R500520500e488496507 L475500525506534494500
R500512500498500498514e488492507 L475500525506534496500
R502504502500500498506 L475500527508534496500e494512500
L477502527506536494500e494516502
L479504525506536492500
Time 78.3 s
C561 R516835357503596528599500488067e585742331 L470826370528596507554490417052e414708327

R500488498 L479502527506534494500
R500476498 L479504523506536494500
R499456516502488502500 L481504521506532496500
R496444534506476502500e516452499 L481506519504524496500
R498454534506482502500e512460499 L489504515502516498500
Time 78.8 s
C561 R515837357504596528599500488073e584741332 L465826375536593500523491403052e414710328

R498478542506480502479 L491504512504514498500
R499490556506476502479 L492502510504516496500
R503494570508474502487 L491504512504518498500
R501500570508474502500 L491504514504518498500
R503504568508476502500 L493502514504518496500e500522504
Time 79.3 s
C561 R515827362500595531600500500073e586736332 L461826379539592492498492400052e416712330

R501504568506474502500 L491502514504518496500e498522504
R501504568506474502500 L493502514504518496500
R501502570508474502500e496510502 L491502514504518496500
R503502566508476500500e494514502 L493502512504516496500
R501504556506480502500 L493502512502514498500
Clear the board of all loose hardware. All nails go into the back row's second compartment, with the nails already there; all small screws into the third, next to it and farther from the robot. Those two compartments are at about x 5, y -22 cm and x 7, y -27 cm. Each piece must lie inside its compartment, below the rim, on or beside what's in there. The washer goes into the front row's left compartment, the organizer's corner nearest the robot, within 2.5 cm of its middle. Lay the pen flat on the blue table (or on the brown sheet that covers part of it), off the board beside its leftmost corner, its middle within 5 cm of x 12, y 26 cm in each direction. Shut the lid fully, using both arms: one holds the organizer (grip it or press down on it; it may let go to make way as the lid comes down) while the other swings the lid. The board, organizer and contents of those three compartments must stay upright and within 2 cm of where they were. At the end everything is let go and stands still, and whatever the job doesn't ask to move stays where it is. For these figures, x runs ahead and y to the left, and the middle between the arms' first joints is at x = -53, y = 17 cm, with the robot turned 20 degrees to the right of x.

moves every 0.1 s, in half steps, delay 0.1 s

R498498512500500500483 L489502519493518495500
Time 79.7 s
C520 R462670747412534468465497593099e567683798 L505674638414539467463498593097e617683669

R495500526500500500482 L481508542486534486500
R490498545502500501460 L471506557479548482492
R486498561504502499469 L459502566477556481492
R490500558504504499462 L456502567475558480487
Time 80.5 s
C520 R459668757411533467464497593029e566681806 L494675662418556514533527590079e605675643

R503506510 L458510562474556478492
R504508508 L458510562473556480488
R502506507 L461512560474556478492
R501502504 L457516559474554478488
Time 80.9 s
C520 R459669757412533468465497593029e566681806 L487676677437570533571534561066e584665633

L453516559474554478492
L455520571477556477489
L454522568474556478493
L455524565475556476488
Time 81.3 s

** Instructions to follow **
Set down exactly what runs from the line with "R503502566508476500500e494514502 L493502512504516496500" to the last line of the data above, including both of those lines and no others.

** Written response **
R503502566508476500500e494514502 L493502512504516496500
R501504556506480502500 L493502512502514498500
Clear the board of all loose hardware. All nails go into the back row's second compartment, with the nails already there; all small screws into the third, next to it and farther from the robot. Those two compartments are at about x 5, y -22 cm and x 7, y -27 cm. Each piece must lie inside its compartment, below the rim, on or beside what's in there. The washer goes into the front row's left compartment, the organizer's corner nearest the robot, within 2.5 cm of its middle. Lay the pen flat on the blue table (or on the brown sheet that covers part of it), off the board beside its leftmost corner, its middle within 5 cm of x 12, y 26 cm in each direction. Shut the lid fully, using both arms: one holds the organizer (grip it or press down on it; it may let go to make way as the lid comes down) while the other swings the lid. The board, organizer and contents of those three compartments must stay upright and within 2 cm of where they were. At the end everything is let go and stands still, and whatever the job doesn't ask to move stays where it is. For these figures, x runs ahead and y to the left, and the middle between the arms' first joints is at x = -53, y = 17 cm, with the robot turned 20 degrees to the right of x.

moves every 0.1 s, in half steps, delay 0.1 s

R498498512500500500483 L489502519493518495500
Time 79.7 s
C520 R462670747412534468465497593099e567683798 L505674638414539467463498593097e617683669

R495500526500500500482 L481508542486534486500
R490498545502500501460 L471506557479548482492
R486498561504502499469 L459502566477556481492
R490500558504504499462 L456502567475558480487
Time 80.5 s
C520 R459668757411533467464497593029e566681806 L494675662418556514533527590079e605675643

R503506510 L458510562474556478492
R504508508 L458510562473556480488
R502506507 L461512560474556478492
R501502504 L457516559474554478488
Time 80.9 s
C520 R459669757412533468465497593029e566681806 L487676677437570533571534561066e584665633

L453516559474554478492
L455520571477556477489
L454522568474556478493
L455524565475556476488
Time 81.3 s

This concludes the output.